Using pdf2Data Rest API
This example uses configuration values for the RESTful service that can be set up during container deployment.
We assume that pdf2Data REST API Engine is available on localhost:8080, and the authorization token is "AUTH_TOKEN". Please replace these values with ones you have configured
As for other engine types, one who wants to use REST API service should perform 4 operations:
Upload license
It must be done once per service per license.
curl -X 'POST' \
https://localhost:8080/api/v2/license' \
-H 'accept: application/json' \
-H 'Authorization: Bearer AUTH_TOKEN' \
-H 'Content-Type: multipart/form-data' \
-F 'licenseFile=@pdf2data_license.json;type=application/json'
Register template
Register template in Engine (once per template per instance)
curl -X 'POST' \
'https://localhost:8080/api/v2/templates' \
-H 'accept: application/json' \
-H 'Authorization: Bearer AUTH_TOKEN' \
-H 'Content-Type: multipart/form-data' \
-F 'templateArchive=@template_for_sdk.p2d'
Response:
{
"id": "templateID",
"name": "template_for_sdk",
"description": "test"
}
In the next step, we will use this id: "templateID"

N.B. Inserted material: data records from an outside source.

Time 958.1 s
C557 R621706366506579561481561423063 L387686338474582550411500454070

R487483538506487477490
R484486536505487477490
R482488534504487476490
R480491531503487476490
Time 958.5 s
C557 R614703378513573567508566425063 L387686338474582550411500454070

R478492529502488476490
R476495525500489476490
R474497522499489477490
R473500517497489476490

to specify which template must be used for parsing:
You should use "processed" templates. (i.e. one that has a *.p2d extension).

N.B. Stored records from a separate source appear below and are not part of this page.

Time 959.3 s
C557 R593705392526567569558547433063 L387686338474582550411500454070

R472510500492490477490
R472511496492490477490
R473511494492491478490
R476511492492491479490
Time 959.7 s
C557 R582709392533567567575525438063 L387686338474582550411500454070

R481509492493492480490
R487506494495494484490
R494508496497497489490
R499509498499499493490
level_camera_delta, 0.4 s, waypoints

You can get a "processed" template by clicking on the "Download for SDK" button in
pdf2Data UI with the Manager component
Recognize
The nature of the REST Engine is asynchronous.

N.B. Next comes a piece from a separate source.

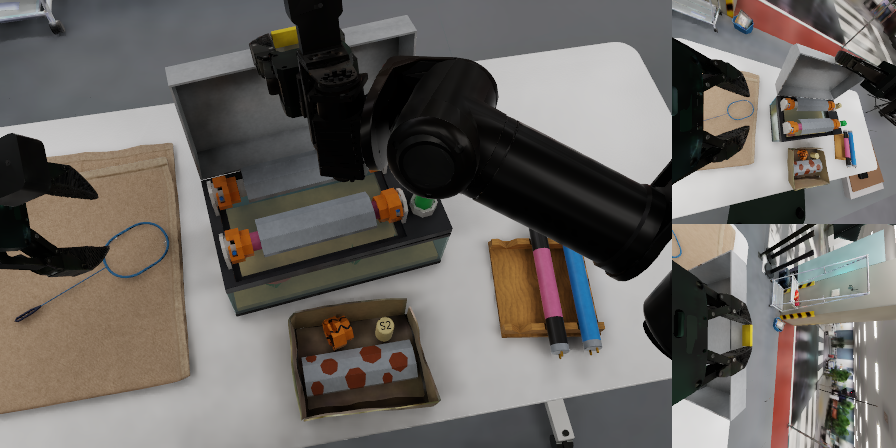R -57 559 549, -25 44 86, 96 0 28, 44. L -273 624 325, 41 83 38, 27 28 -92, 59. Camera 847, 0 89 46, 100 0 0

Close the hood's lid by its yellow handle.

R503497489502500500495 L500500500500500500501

Whenever you want to process pdf using pdf2Data engine, you should:
Schedule a recognition job
PDF:
curl -X 'POST' \
'https://localhost:8080/api/v2/jobs' \
-H 'accept: application/json' \
-H 'Authorization: Bearer AUTH\_TOKEN' \
-H 'Content-Type: multipart/form-data' \
-F 'pdf=@FileToParse.pdf;type=application/pdf' \
-F 'jobRequest={
"jobType": "RECOGNIZE",
"templateId": "templateID",
"preprocessingType": "NONE"
}'
Image or scanned PDF:
curl -X 'POST' \
'https://localhost:8080/api/v2/jobs' \
-H 'accept: application/json' \
-H 'Authorization: Bearer AUTH\_TOKEN' \
-H 'Content-Type: multipart/form-data' \
-F 'image=@FileToParse.png;type=image/png' \
-F 'jobRequest={
"jobType": "RECOGNIZE",
"templateId": "templateID",
"preprocessingType": "OCR"
}'
Where:
jobRequest.jobType
- the type of the job which should be performed:- use
RECOGNIZE
for actual recognition, note that this will consume the license volume; - you can also preliminary run
CHECK
to verify if the result counts are expected, this call won't affect license volume.
- use
jobRequest.templateId
- id of a template registered in the engine (see point 2.)jobRequest.preprocessingType
- preprocessing type for document. Can beNONE
orOCR
You receive job ID in the response:
Response (PDF)
{
"jobId": "jobID",
"jobType": "RECOGNIZE",
"jobStatus": "QUEUED",
"templateId": "templateID",
"pdfName": "FileToParse.pdf",
"imageName": null,
"errors": [
"string"
],
"preprocessingType": "NONE"
}
Response (image or scanned PDF)
{
"jobId": "jobID",
"jobType": "RECOGNIZE",
"jobStatus": "QUEUED",
"templateId": "templateID",
"pdfName": null,
"imageName": "FileToParse.png",
"errors": [
"string"
],
"preprocessingType": "OCR"
}
Get recognition result
curl -X 'GET' \
'https://localhost:8080/api/v2/jobs/jobID/result?outputFormat=JSON' \
-H 'accept: */*' \
-H 'Authorization: Bearer AUTH_TOKEN'
Where:
outputFormat
- the file format in which extracted data must be presented:JSON
,XML
,JSON_WITH_META
,XML_WITH_META
.
This call returns the response with extracted values in the specified format.